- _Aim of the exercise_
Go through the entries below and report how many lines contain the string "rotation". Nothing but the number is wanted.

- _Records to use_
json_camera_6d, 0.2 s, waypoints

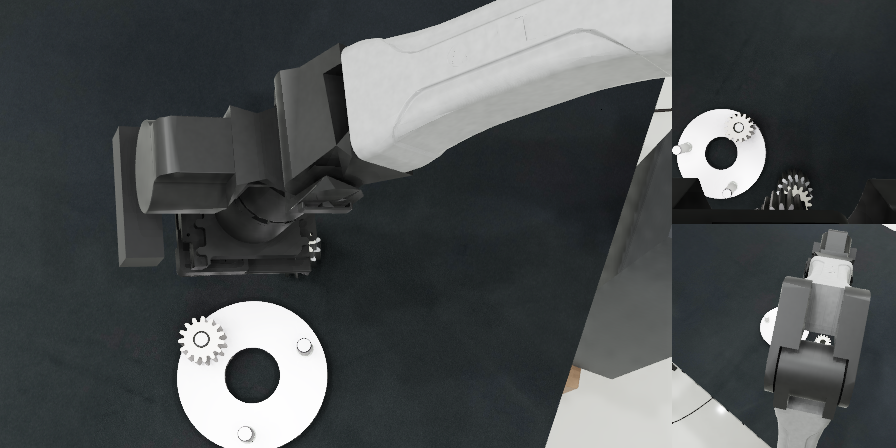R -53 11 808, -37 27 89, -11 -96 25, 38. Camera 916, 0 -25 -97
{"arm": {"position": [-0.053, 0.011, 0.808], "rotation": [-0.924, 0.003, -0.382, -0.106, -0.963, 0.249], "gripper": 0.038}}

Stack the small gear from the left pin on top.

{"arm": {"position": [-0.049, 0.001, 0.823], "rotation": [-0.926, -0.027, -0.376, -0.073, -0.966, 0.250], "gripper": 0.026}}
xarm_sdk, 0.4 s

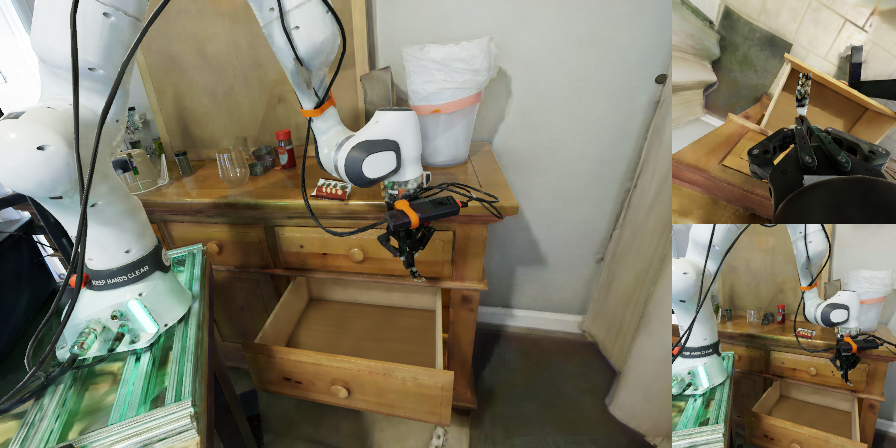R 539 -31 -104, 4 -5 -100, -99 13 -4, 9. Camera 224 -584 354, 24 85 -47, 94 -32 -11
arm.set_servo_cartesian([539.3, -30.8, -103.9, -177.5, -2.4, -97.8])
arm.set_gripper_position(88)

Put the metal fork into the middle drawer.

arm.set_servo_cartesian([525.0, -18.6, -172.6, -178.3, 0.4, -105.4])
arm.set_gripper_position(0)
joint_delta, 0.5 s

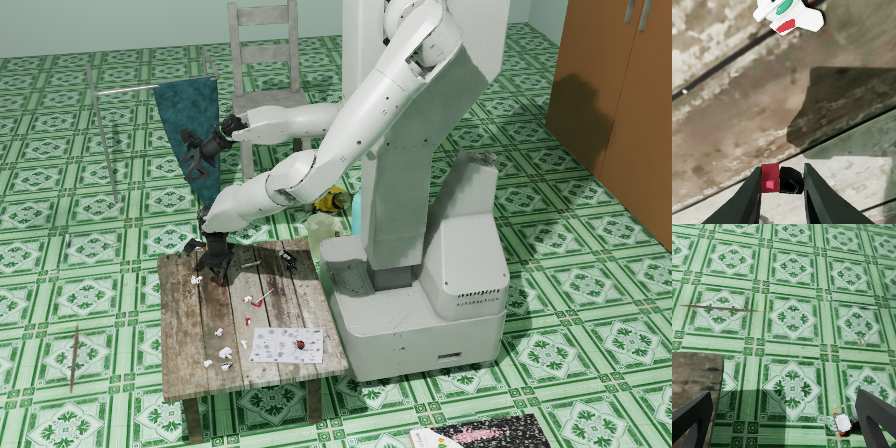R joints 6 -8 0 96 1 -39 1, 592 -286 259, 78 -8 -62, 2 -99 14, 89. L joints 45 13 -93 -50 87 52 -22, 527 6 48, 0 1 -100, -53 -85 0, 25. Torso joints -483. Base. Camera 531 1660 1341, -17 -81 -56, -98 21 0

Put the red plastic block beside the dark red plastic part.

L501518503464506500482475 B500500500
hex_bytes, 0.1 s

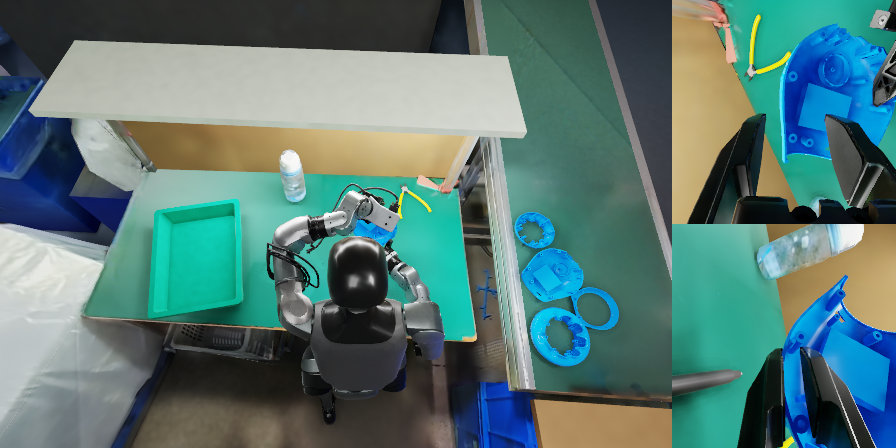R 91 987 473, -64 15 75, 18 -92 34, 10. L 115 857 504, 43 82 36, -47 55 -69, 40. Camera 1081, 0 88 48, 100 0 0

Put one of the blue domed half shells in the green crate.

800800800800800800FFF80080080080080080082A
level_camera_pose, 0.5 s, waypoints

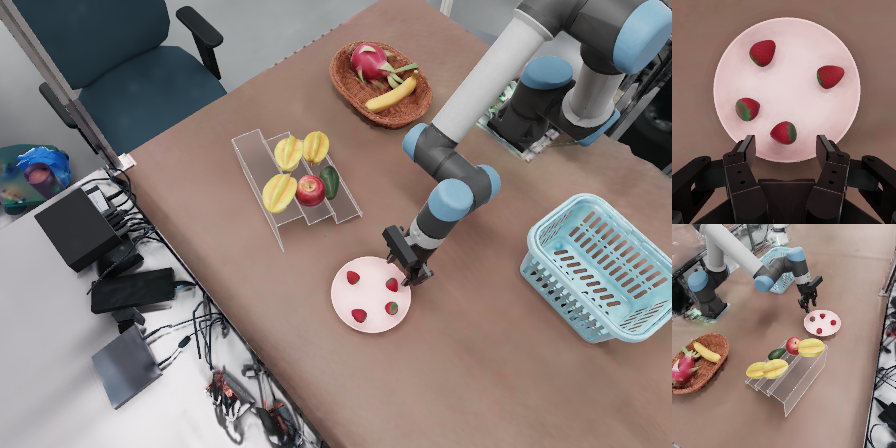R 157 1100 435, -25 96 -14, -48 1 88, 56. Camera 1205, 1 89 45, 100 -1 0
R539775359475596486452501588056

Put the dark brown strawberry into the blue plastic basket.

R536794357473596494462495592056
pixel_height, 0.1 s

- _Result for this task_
2